Why Assisi? Its rich musical heritage was a factor, but so was the assistance offered by the local pastor and city officials said Scime. Of all the pilgrimages he made to Italy, Assisi consistently provided the best experience, he added.
Music always was a family tradition in the Scime household when he was growing up. Recalling an unusual set of circumstances as a soldier in the Army from four decades ago that "only God can explain," Scime initially was in the infantry when he was suddenly reassigned to the band as a pianist. He had never asked for the transfer, Scime stressed. While he enjoys the piano, its main benefit is that it prepared him to play the organ, which is now his primary instrument.
The annual Assisi Musica gathering this year will take place July 1-18 and will include 50 internationally renowned singers and instrumentalists. Not a year goes by, Scime commented with obvious satisfaction, that several participants "change direction" in their musical careers and go into Sacred Music as a result of the festival.
Along with the festival's musical agenda there is also a spiritual retreat. Participants usually attend religious exercises during the day and a concert at night. There is also plenty of sightseeing. The festival has "made major contributions to the cultural life of Assisi," he said.
Scime is concerned, however, that Assisi has been losing tourists due to the extensive damage of a major earthquake that struck the province of Perugia in September 1997. The earthquake killed 10 people and damaged the Basilica of San Francesco, which was build between 1228 and 1253. St. Francis was born in Assisi in 1182.
Ever since the earthquake, many travel agents removed Assisi from their agendas. That, he stresses, is a big mistake because the major renovations and repairs in the village are now complete. He urges tourists to go to Assisi, citing the fact it is "one of the most important religious sites in the world." Assisi is located 90 miles north of Rome in the Umbria region.
A delegation representing the mayor of Assisi was in New Jersey earlier this month promoting tourism.
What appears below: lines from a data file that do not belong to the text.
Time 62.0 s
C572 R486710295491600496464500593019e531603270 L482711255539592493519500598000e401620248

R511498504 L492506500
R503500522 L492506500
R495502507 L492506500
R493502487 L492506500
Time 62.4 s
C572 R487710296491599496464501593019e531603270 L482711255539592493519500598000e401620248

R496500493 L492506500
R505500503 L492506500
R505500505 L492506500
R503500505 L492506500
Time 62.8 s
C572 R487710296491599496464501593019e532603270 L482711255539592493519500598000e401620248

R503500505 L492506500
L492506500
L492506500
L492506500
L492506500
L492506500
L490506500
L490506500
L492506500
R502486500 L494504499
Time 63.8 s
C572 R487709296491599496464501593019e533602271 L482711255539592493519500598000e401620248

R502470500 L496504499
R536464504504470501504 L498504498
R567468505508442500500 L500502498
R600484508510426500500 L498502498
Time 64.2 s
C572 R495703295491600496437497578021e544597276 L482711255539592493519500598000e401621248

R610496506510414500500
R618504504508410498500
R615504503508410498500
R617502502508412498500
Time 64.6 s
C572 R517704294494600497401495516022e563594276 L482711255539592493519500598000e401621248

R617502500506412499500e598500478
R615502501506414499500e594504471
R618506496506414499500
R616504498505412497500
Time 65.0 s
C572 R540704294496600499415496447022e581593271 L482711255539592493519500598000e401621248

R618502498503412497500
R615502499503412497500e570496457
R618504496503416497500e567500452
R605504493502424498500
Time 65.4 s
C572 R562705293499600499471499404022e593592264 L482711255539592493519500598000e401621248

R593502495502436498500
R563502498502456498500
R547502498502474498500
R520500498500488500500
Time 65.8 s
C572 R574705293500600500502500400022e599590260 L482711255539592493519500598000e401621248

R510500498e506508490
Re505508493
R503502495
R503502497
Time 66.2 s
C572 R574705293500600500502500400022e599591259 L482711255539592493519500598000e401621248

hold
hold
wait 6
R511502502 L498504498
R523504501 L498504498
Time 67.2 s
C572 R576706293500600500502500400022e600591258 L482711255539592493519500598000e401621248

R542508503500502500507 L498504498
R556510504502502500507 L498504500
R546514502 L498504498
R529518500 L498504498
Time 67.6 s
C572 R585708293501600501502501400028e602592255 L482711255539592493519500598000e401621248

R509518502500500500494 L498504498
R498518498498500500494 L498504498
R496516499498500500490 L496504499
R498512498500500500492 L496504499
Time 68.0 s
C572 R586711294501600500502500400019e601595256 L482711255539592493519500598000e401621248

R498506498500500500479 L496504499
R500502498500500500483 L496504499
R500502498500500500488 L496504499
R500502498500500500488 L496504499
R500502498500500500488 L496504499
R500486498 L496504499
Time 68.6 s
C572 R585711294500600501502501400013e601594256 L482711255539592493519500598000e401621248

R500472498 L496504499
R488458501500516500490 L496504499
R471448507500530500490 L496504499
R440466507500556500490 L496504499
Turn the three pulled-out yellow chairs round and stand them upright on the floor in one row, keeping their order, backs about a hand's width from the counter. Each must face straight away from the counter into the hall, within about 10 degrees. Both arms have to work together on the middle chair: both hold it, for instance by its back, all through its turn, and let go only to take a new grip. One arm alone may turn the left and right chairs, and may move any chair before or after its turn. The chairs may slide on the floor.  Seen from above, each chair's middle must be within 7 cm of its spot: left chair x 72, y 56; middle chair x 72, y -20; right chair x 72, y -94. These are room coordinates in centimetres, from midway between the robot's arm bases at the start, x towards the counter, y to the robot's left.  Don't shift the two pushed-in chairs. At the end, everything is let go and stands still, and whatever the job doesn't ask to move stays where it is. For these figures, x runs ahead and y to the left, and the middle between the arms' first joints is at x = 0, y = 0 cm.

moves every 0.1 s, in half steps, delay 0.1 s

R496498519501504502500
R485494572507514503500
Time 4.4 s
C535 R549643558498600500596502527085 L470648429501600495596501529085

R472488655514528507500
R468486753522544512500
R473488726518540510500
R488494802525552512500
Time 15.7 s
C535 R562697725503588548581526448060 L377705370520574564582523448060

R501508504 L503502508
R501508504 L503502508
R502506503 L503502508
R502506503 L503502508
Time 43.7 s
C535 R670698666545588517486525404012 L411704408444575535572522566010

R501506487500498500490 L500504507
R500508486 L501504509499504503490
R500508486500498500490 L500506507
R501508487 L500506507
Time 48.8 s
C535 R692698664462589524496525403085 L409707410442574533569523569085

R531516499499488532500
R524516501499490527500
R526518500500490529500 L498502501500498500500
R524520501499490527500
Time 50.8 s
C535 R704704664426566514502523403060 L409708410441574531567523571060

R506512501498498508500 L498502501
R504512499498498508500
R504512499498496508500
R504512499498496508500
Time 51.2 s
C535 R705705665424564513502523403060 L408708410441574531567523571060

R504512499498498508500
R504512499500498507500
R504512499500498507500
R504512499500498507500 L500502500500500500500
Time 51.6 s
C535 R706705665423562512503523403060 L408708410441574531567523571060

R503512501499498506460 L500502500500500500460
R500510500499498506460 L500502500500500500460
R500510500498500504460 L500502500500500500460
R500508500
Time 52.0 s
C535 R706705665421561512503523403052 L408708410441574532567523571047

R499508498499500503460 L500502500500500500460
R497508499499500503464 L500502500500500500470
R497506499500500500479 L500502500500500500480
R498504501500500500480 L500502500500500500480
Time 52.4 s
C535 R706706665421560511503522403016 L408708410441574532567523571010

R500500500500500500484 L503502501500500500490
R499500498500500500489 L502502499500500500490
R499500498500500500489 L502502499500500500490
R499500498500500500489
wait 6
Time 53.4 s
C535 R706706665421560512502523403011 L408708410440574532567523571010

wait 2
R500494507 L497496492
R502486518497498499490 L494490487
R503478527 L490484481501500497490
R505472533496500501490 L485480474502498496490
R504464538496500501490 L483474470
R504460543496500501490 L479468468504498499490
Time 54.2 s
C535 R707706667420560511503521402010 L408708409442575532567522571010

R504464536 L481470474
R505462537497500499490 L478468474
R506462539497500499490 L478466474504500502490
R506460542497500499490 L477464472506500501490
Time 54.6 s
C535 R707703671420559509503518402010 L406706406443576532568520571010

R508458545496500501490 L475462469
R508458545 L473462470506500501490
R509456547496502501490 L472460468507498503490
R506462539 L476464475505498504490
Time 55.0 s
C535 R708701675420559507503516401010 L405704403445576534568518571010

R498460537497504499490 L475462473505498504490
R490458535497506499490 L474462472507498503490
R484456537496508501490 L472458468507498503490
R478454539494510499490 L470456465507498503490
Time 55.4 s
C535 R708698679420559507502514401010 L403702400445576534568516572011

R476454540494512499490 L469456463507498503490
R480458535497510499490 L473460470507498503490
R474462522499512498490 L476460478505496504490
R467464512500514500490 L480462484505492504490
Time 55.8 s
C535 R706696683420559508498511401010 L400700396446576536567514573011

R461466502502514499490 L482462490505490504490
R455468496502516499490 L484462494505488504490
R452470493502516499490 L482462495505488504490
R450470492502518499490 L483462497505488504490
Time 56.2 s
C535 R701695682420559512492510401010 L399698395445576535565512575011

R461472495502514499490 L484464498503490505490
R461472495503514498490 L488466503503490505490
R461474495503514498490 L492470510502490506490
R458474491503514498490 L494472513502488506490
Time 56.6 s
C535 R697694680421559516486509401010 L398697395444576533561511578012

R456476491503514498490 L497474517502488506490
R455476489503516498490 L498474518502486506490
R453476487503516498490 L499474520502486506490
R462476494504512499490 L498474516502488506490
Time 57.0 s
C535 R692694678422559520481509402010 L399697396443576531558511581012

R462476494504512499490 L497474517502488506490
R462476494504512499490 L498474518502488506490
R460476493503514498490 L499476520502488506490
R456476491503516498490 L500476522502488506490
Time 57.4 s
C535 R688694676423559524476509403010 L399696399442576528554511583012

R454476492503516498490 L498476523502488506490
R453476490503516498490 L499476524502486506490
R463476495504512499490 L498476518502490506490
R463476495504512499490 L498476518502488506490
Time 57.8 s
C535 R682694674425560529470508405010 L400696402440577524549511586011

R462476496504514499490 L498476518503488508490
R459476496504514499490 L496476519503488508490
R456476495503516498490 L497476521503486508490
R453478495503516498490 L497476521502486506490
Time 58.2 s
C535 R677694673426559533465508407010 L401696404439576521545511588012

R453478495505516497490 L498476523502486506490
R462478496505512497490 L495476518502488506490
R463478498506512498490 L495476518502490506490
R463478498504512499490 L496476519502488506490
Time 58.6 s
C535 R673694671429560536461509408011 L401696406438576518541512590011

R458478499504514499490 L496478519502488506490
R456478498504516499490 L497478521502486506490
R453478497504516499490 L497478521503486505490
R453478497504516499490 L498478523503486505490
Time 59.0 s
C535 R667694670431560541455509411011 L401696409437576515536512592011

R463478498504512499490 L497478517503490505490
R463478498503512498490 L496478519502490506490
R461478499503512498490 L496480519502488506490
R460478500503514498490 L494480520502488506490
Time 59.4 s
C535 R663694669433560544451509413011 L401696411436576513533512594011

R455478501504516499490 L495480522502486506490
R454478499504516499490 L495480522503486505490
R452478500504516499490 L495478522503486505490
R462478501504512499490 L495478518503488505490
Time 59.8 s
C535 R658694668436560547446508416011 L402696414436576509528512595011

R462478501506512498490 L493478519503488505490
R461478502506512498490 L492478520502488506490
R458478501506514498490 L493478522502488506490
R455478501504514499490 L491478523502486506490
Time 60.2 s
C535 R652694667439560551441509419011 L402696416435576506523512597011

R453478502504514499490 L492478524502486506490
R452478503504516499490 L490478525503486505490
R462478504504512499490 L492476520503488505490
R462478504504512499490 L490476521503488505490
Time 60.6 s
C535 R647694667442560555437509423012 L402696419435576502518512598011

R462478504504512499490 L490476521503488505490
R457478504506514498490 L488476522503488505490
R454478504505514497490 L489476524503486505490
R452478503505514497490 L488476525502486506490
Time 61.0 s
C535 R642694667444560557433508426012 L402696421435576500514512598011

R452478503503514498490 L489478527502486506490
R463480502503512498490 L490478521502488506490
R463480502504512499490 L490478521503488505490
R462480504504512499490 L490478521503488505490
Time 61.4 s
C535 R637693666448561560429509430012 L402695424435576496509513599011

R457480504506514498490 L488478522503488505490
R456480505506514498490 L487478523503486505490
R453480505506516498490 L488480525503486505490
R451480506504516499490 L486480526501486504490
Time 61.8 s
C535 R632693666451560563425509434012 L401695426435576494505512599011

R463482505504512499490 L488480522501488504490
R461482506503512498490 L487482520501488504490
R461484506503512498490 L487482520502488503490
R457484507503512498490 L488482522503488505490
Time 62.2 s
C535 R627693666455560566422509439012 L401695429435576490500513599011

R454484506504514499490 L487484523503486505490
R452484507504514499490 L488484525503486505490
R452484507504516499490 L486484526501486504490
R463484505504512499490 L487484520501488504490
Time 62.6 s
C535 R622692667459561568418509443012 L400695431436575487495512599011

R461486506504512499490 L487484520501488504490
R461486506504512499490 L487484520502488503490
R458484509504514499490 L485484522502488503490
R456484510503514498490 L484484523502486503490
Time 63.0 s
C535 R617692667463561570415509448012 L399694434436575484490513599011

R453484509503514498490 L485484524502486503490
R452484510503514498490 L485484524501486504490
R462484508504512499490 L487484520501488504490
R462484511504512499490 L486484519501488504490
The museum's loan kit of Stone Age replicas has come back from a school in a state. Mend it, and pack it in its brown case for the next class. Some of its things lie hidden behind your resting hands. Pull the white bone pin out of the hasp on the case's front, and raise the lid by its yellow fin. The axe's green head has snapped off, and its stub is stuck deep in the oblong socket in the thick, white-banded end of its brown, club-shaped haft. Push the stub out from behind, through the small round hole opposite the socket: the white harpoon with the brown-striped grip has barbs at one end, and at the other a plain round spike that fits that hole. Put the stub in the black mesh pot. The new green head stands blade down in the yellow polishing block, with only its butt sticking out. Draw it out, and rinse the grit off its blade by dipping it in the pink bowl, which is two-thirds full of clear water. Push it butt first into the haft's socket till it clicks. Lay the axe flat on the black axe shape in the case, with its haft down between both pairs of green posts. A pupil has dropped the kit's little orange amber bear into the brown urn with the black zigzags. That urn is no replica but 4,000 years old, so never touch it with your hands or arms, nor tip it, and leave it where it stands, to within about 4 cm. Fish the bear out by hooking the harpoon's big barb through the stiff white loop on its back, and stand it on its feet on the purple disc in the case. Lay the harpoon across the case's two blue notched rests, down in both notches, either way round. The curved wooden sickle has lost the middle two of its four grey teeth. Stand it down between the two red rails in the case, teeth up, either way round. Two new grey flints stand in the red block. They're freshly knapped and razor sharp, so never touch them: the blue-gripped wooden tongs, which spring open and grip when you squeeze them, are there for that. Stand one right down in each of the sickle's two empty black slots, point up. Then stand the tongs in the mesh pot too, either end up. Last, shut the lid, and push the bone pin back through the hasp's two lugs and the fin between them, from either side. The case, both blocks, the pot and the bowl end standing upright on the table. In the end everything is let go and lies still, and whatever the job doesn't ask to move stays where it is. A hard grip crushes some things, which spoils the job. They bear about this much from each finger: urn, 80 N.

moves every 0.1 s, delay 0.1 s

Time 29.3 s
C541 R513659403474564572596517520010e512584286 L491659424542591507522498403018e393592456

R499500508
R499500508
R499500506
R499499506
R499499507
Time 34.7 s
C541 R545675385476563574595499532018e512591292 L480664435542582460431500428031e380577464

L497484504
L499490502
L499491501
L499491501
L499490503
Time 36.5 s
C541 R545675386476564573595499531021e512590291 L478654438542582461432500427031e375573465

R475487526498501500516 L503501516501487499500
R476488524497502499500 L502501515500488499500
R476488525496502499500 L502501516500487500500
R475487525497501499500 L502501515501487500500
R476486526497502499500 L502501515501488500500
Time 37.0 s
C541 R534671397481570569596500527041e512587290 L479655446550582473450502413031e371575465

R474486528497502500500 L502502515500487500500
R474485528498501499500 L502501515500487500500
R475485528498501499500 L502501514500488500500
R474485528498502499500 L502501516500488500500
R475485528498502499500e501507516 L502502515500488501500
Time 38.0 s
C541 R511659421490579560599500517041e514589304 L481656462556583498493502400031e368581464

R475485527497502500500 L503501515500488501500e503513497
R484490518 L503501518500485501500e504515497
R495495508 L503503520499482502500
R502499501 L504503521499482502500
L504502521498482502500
Among its stops was St. Teresa of Avila Parish to honor it for its role in establishing Assisi Musica. Msgr. Robert E. Harahan is the pastor of St. Teresa of Avila.
In addition to Scime, festival board members include Dr. Gloria Thurmond, faculty associate in the Seton Hall Department of Art and Music; Estelle Gibbs, a music teacher at St. Peter School in Belleville and Our Lady of Libera School in West New York; and Bobbie Boulware, adjunct professor of music at Seton Hall.